Enerji ve Tabii Kaynaklar Bakanlığınca hazırlanan Yenilenebilir Enerji Kaynaklarının Elektrik Enerjisi Üretimi Amaçlı Kullanımına İlişkin Kanun Tasarısı ise Eylül'de meclis genel kurulunda görüşülecek.
Uluslararası Atom Enerjisi Ajansı (IAEA) verilerine göre halen dünyada 440 nükleer santral faaliyette. 31'i ise yapım halinde. Litvanya, Fransa ve Belçika gibi ülkeler elektrik enerjisinin yüzde 70'e varan kısmını nükleer santrallerden karşılıyor.
Konunun uzmanlarından Doç. Dr. Tanay Sıdkı Uyar, "Bu veriler dünyada enerji konusunda ne kadar yanlış yapıldığını kanıtlıyor" diyor. Başta Almanya olmak üzere tüm dünyada nükleer santrallerin kapatıldığını ve yeni santral yapımlarının durduğunu söylüyor.
Uyar, Türkiye'de nükleer santrallerin kurulması çalışmalarını "Avrupa ülkelerinin nükleer santral yapımından vazgeçmeleri varolanları kapatmalarına karşın, eski teknolojilerini satmak için pazar yaratmasına" bağlıyor.
Boğaziçi Üniversitesi Nükleer Mühendislik Bölümünde yüksek lisansını tamamlayan, halen Marmara Üniversitesi Enerji Anabilim Dalı Başkanlığını yapan Doç. Dr. Uyar, Türkiye'de enerjisi ihtiyacının tamamına yakınının yenilenebilir enerji kaynakları olan rüzgar ve güneş enerjisiyle sağlanabileceğine dikkat çekiyor.

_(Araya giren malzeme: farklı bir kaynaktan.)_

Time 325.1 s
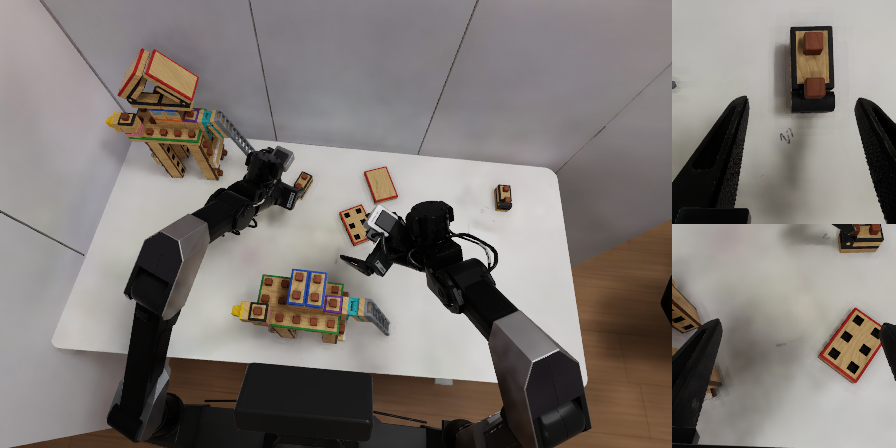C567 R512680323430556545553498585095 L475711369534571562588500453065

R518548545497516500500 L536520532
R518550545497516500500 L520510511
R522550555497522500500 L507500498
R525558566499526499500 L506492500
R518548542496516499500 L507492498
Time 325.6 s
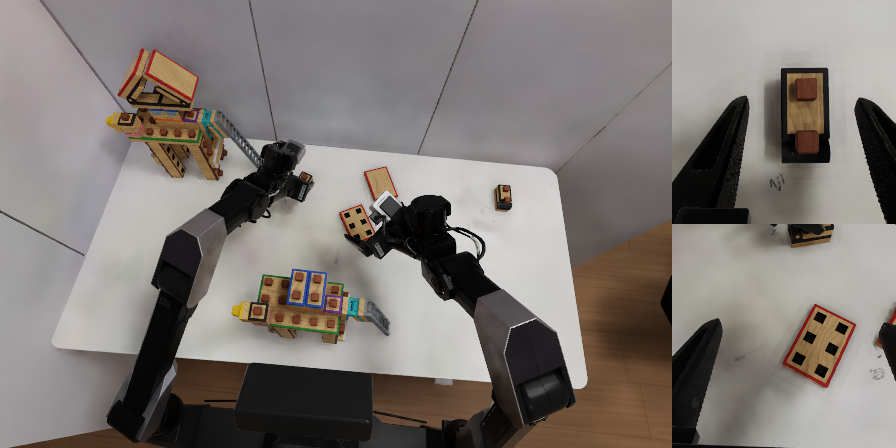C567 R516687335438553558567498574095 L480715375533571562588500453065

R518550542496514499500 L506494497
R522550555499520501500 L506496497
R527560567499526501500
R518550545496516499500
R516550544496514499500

Uyar'a göre nükleer santrallerin atıkları için dünyada hala sürekli depolama alanları kurulamıyorken, bu atıklar milyonlarca yılda yok olmazken, Çernobil kazası gibi olası bir kaza ya da sızıntıda can kaybı ve geniş bir çevrenin etkilenmesi söz konusuyken; nükleer santrallerin bakım ve güvenlik maliyetleri kuruluş maliyetlerini aşıyorken, nükleer santrallerin bilimsel olarak savunulabilir bir yanı yok.
Uyar, bu koşullarda, nükleer santral kurulmasının konunun uzmanlarınca ayrıntılarıyla tartışılması gerektiğini vurguluyor:
"Çevreye ve insan sağlığına zararı olmayan ve adına uygun olarak doğal kaynakları yok etmeden 'yenilenebilir' olarak kullanılan, maliyeti düşük enerji kaynaklarına yönelmek gerekiyor"

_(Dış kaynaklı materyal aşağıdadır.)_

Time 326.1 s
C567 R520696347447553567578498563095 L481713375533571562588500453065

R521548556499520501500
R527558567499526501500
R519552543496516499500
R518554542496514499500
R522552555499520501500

Fosil yakıtların yarattığı sera gazı etkisi ve küresel ısınmaya da dikkat çeken Uyar, Türkiye'nin enerji açığı olup olmadığı, nükleer santrale ihtiyaç duyulup duyulmadığı konularında sorduğumuz sorulara şu yanıtları verdi:
Türkiye'nin enerji ihtiyacında dışa bağımlı olduğu ve nükleer santrale mutlaka ihtiyaç olduğu yolundaki açıklamaları nasıl değerlendiriyorsunuz? Türkiye'nin enerji açığı var mı?
Uyar: Enerji kullanımı derken, ulaşım, konut, sanayi ve tarımda ne kadar enerji kullandığınız, bu enerjiyi kullandığınız alet ve makinelerin ne kadar enerji tükettiği akla gelir. Evinizde daha çok enerji tüketen buzdolabını kullanırsanız, daha çok enerji harcarsınız.
Pek çok ülke daha az enerji harcayan teknolojiler kullanırken, küresel sermaye eski teknolojileri satmaya çalışıyor. Ne kadar enerji kullandığınız; ihtiyacınız dışındaki enerjinin etkin kullanılıp kullanılmadığını tartışmanız gerekiyor.
Yedi buçuk milyon dolara düşük enerji tüketen ampulleri üreten bir fabrika kurarsanız ve örneğin İstanbul'da ücretsiz dağıtırsanız, dört buçuk milyar dolar maliyetli bir kömür santrali yapmaktan kurtulursuz. Böylece daha az insan kanser olur, kanser tedavisine daha az para ayırırsınız.
Türkiye'nin bir önceki hükümet döneminden başlayarak yaptığı doğalgaz antlaşmaları 30 yıla varan, uzun vadeli antlaşmalardır. Türkiye, ileriki yıllarda ihtiyacı olmadığı halde doğalgaz alıp, borç ödüyor gibi gözükmemek için, doğalgaz kullanımını desteklemek durumundadır. Bu da, enerjinin etkin kullanımından çok, daha çok doğalgaz tüketiminin yollarının araştırılması anlamına geliyor.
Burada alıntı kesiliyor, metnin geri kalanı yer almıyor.